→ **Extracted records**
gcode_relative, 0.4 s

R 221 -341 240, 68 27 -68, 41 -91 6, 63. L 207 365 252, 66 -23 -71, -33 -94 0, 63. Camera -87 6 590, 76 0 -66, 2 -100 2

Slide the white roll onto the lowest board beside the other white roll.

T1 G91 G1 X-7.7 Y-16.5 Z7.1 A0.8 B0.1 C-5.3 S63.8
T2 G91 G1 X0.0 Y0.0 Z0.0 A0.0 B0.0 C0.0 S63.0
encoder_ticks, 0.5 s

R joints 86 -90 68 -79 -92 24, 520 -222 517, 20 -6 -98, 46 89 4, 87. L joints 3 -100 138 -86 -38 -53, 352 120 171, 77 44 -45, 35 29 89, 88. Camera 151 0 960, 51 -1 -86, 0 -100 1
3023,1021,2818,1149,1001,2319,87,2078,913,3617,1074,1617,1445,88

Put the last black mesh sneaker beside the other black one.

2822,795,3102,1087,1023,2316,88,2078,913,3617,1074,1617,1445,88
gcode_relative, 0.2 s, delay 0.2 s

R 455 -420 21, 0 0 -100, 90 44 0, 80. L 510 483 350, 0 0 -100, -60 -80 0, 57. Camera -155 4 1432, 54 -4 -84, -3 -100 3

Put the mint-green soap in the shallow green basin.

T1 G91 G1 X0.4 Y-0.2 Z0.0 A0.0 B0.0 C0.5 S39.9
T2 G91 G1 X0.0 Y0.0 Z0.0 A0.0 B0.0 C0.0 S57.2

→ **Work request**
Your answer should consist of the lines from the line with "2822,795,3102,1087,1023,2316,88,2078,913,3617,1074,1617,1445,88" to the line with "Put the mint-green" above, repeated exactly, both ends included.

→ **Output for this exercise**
2822,795,3102,1087,1023,2316,88,2078,913,3617,1074,1617,1445,88
gcode_relative, 0.2 s, delay 0.2 s

R 455 -420 21, 0 0 -100, 90 44 0, 80. L 510 483 350, 0 0 -100, -60 -80 0, 57. Camera -155 4 1432, 54 -4 -84, -3 -100 3

Put the mint-green soap in the shallow green basin.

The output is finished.